– Русские философы писали об этом более ста лет назад.
– Это вещь очевидная. Но сегодня у нас не осталось ничего своего – все скомпрометировано. Значит, надо брать у других. Я всегда говорил, что у нас страна литературная: как социализм строили по литературным произведениям, так и капитализм строим. А между тем Запад (да и Восток тоже) видит, что в России наблюдается проектный вакуум. Идея рынка, как выяснилось, на самом деле ничего не заполняет: вещь важная, но не более того. Имеется огромное пространство, полное невероятных богатств, часто даже неисследованных. Больше таких мест в мире не осталось, не исключая и дельту Амазонки. Естественно, возникает желание прибрать все к рукам – мы бы вели себя так же. Не секрет, что уже принят проект демонтажа России и ее раздела на три-четыре государства, каждое из которых можно будет спокойно осваивать. При этом не надо думать, что там воцарится полный кошмар и русских загонят в резервации. Мы будем нормально существовать, но свое независимое место в истории потеряем. Мы перестанем быть исторической нацией, хотя жить, возможно, будем лучше, чем сейчас.

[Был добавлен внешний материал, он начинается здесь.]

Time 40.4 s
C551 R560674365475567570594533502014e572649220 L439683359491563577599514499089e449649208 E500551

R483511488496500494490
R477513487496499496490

– Нам с вами тут же возразят: "Это чистая паранойя, что нас кто-то хочет погубить. Вам надо лечиться".
– Никто не хочет нас погубить, это правда. Страна имеет около процента мирового населения и девять процентов торговли, располагая при этом более чем двенадцатью процентами полезных ископаемых, а по газу – еще больше. Наши оппоненты считают (подчеркну: не без основания), что мы плохо распоряжаемся этим богатством. И хотят получить возможность его эксплуатировать – на пользу всем, и нам тоже. И это совершенно не скрывается. План разумен и даже гуманен.

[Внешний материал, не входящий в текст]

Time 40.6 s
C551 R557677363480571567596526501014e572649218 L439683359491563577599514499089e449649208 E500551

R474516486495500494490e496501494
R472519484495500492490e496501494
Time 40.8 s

– Может, есть смысл покориться? Историческая нация, ну и что? Шубы, как говорится, не сошьешь.
– Мы привыкли жить в истории, так было еще со времен татаро-монгольского нашествия. Хорошо ли, плохо ли, но мы правим шестой частью суши, и это заложено в наших генах. Отказаться невозможно физически. Жить будем хорошо, но кривая пьянства и самоубийств пойдет вверх. Для нас важно не просто жить, но и понимать, зачем живешь. Большевикам удалось взять власть, потому что они предложили ответ на этот вопрос. Плохой или хороший – другое дело. Наша пассионарность живет в народе, а вовсе не навязывается ему элитами. Если отдать Курилы, народ этого не простит. Судьба Горбачева тому яркий пример, хотя он-то как раз ничего другого сделать не мог.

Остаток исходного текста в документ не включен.